U.S. concern over a potential artificial intelligence bubble is rising, with Google searches for the term “AI bubble” surging 950% year-over-year.
The search popularity has climbed from a reading of 8 a year ago to 84 by the week ending November 15, after briefly hitting peak interest at 100 during the week ending November 1. According to Google Trends data retrieved by Finbold on November 16.
Notably, the surge is most pronounced in influential policy and tech regions. The District of Columbia leads the nation in search interest, followed by Washington state, Massachusetts, Maryland, and New York.

The acceleration reflects growing anxiety over whether AI’s financial boom resembles the early stages of the Dot-com bubble, or whether the technology’s fundamentals are strong enough to produce a different outcome.

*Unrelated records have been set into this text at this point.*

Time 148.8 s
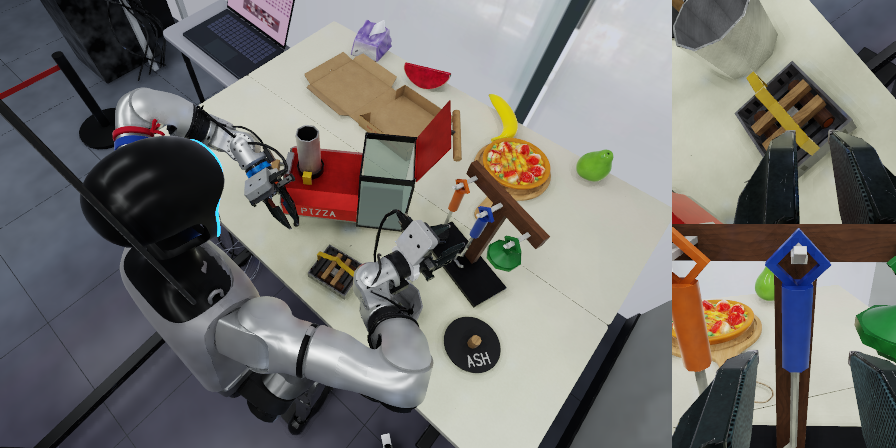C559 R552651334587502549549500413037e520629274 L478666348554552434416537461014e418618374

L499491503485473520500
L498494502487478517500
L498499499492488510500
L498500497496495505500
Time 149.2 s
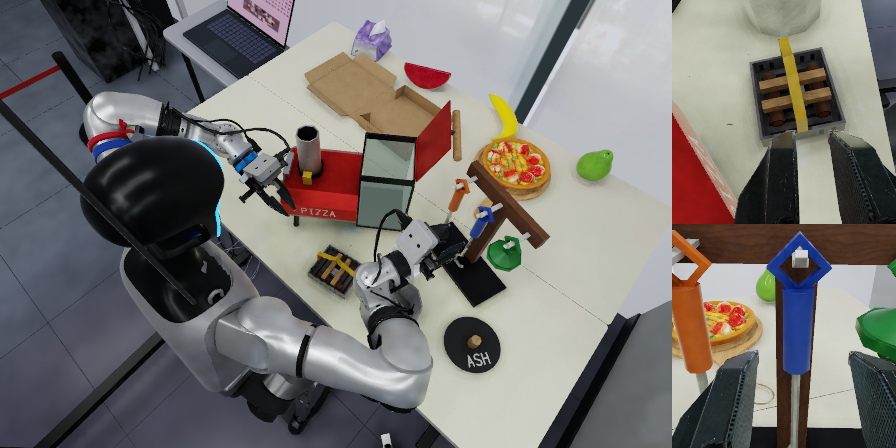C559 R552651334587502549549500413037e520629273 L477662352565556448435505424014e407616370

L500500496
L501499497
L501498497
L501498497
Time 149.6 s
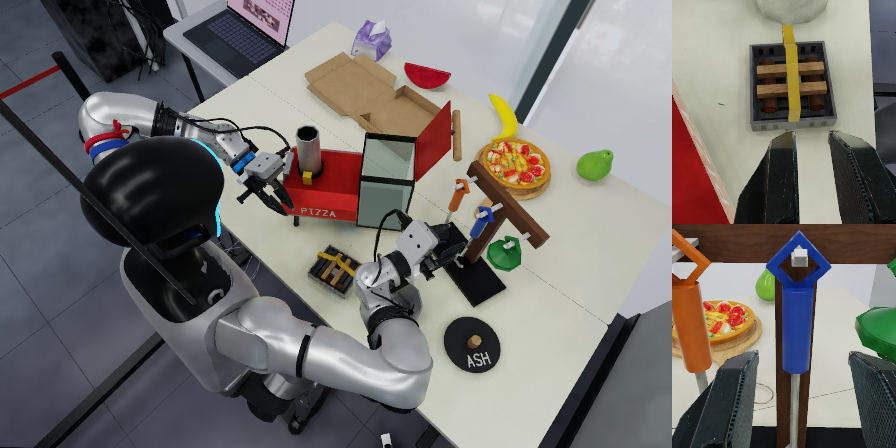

The spike also aligns with a wave of warnings from economists, investors, and central banks. Many argue that parts of the AI ecosystem have become detached from business fundamentals.
Valuations for AI startups have soared despite limited and often experimental revenue streams, and corporations are pouring vast sums into data centers and compute infrastructure without clear evidence of near-term returns.
Several analyses indicate that most companies deploying generative AI have yet to see meaningful productivity gains or cost savings, echoing the mismatch between hype and profit that characterized the late 1990s.
Is AI bubble possible?
However, while the parallels to the Dot-com era are notable, the AI boom led by companies such as Nvidia (NASDAQ: NVDA) and Palantir (NASDAQ: PLTR) differs in several key ways. The internet bubble was driven largely by unproven business ideas and a rush to establish online presence before monetization models existed.
By contrast, AI’s core capabilities are already embedded in search, cloud platforms, enterprise software, and consumer applications.
Major technology companies investing heavily in AI today are profitable, cash-rich, and operating established businesses, unlike the speculative startups that dominated the dot-com period.
Additionally, AI infrastructure, such as semiconductors and data centers, supports real and growing demand rather than purely theoretical future value.
Yet these strengths don’t eliminate risk. Economists warn that even if AI proves transformative over the long term, today’s spending pace may be unsustainable and could trigger a painful correction if revenue fails to keep up. The concern is that companies may be overbuilding compute capacity and overestimating how quickly businesses can adopt and monetize advanced AI systems.